Des craintes existent quant au Brexit, qui pourrait rajouter des lourdeurs et des coûts. Les Britanniques veulent une plus grande liberté d’action, mais ils n’en sont pas moins enclins à rechercher des coopérations. Je crois que le Royaume-Uni voudra rester étroitement associé à la défense de l’Europe si l’on sait l’y inviter, sans faire preuve de naïveté ni oublier les échecs du passé.

Il faut avoir en tête que l’armée britannique est, avec l’armée française, celle qui compte en Europe. Le Sénat jouera tout son rôle pour conforter, sur le plan parlementaire, cette coopération.

J’en viens à la conquête par l’Europe de son autonomie stratégique.

Sur ce plan, le dernier Conseil européen n’a pas envoyé de signaux très favorables.

Je ne reviendrai pas sur les agissements turcs en Méditerranée ni sur son action déstabilisatrice. Son rôle au Caucase est également inquiétant pour la sécurité régionale.

Monsieur le secrétaire d’État, vous l’avez abordé : il semble qu’une prise de conscience émerge au sein de l’Union européenne et de l’Alliance atlantique, même si elle peut sembler un peu tardive.

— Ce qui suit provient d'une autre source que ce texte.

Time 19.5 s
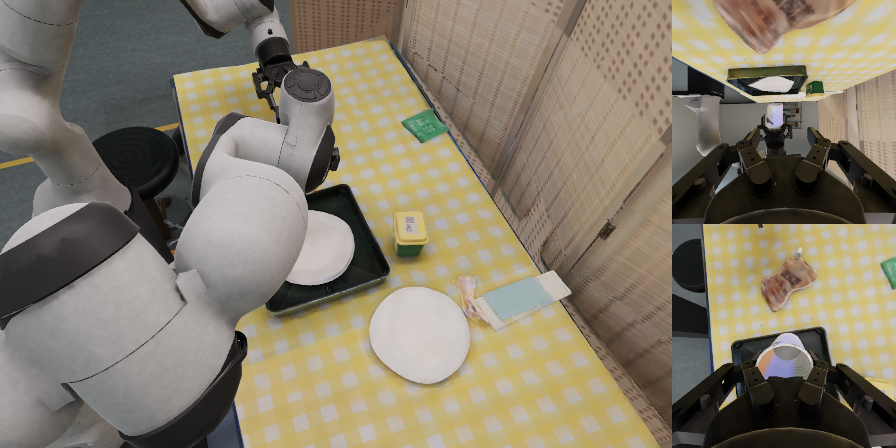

La position de la Turquie et les annonces préalables à ce Conseil – nous en avions parlé à l’occasion de la précédente réunion – étaient en fait une manœuvre pour diviser les Européens avant que ne soit évoqué le sujet des sanctions. Le résultat nous paraît ambigu. Une vigoureuse condamnation verbale, c’est bien, mais, pour l’heure, on constate une simple extension de la « liste noire », sans remise en cause de l’union douanière avec la Turquie ni embargo sur les ventes d’armes, sur lesquelles l’Union européenne entend « se coordonner avec les États-Unis » – cela n’a pas empêché l’achat de S-400 à la Russie… –, et, bien sûr, un rapport.

La Turquie fait ainsi de la politique d’opportunité et s’affirme comme acteur régional face aux divisions de l’Union européenne, de l’Organisation pour la sécurité et la coopération en Europe (OSCE) et de l’OTAN. En outre, elle sait l’Europe liée par l’accord migratoire et toujours incapable de s’affirmer comme puissance.

Certes, la démarche dite de la « boussole stratégique », lancée par l’Union européenne en juin dernier est porteuse d’espoir. Fondée sur une analyse commune des menaces, elle devrait conduire à faire partager plus largement les convictions françaises quant à la nécessité de l’autonomie stratégique. Ce travail doit aboutir au premier semestre 2022, à savoir pour la présidence française de l’Union.

Monsieur le secrétaire d’État, veillons à ce que cette démarche soit elle-même autonome et à ce qu’elle ne se résume pas à une reprise du concept stratégique de l’OTAN. Aussi, il faudra intensifier le dialogue avec les pays d’Europe centrale, et pour les sensibiliser aux problématiques du flanc sud de l’Europe, et pour leur expliquer que l’attention que celle-ci doit y porter ne se fera jamais au détriment du flanc est ni de l’OTAN.

Tels sont les questions et les messages que la commission des affaires étrangères, de la défense et des forces armées du Sénat souhaitait vous transmettre.